This Week In National Press Club History

March 4, 1997: Yasser Arafat, President of the Palestine National Authority, makes a second appearance at the National Press Club, this time at a morning Newsmaker. It is the first session to be carried live by the Club on the Internet, in addition to conventional broadcasting. Because it is a faster and more flexible venue, the Newsmaker program has attracted many front-page events over the years.

March 4, 2013: National Press Club President Angela Greiling Keane presents a plaque thanking the Washington Post for supplying historic newspaper mats and offset plates for the Club’s walls. The Post is the only newspaper that has both a mat and an offset plate of the same edition on the walls, reporting President Richard Nixon’s resignation.
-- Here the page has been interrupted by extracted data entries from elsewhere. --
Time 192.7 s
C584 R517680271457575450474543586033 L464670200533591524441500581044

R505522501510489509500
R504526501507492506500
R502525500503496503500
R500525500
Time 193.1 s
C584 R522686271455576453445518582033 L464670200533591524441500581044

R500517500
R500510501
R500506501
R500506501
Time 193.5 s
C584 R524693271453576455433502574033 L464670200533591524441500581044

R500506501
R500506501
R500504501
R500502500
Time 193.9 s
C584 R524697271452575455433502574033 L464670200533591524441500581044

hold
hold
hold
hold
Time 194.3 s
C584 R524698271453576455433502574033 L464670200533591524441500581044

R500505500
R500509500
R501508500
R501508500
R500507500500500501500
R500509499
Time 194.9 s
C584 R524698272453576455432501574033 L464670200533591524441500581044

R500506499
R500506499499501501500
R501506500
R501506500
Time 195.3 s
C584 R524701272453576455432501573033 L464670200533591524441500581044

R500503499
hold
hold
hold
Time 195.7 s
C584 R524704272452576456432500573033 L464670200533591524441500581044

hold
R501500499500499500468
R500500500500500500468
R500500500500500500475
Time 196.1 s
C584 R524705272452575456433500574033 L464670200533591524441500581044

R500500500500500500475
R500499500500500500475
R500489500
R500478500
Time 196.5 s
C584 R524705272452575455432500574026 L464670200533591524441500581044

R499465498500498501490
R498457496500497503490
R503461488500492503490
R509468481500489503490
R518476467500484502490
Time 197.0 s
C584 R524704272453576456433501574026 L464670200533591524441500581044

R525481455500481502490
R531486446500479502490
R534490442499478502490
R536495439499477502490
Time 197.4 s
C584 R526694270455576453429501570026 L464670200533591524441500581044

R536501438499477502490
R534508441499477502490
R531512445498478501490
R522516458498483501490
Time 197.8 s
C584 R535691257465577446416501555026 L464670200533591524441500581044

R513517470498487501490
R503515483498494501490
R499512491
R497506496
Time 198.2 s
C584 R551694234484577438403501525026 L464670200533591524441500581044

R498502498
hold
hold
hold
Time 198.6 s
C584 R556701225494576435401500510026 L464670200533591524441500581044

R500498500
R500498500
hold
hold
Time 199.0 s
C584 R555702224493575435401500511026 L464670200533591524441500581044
March 7, 2001: Bernard Shaw, pioneer journalist and retiring news anchor for CNN, is interviewed on “The Kalb Report.” in the National Press Club’s Ballroom. “No journalist worth his or her salt wants to be taken by anybody…don’t take no for an answer,” he told Kalb. Now in its twentieth season, the Kalb Report, jointly produced by the NPC Journalism Institute, George Washington University, and other organizations, features discussions on the vital role of the press in our democracy and the transformation of journalism in the twenty-first century. Among the many distinguished journalists who have appeared on the program are recent Fourth Estate Award winners Jim Lehrer (2011), Bob Schieffer (2010), Christiane Amanpour (2008), and Tom Friedman (2009), who was featured in the program in February, 2014.

This Week In National Press Club History is presented by the History & Heritage Committee, which preserves and revitalizes the Club’s century-plus history with lobby displays, events, panel discussions and its oral history program.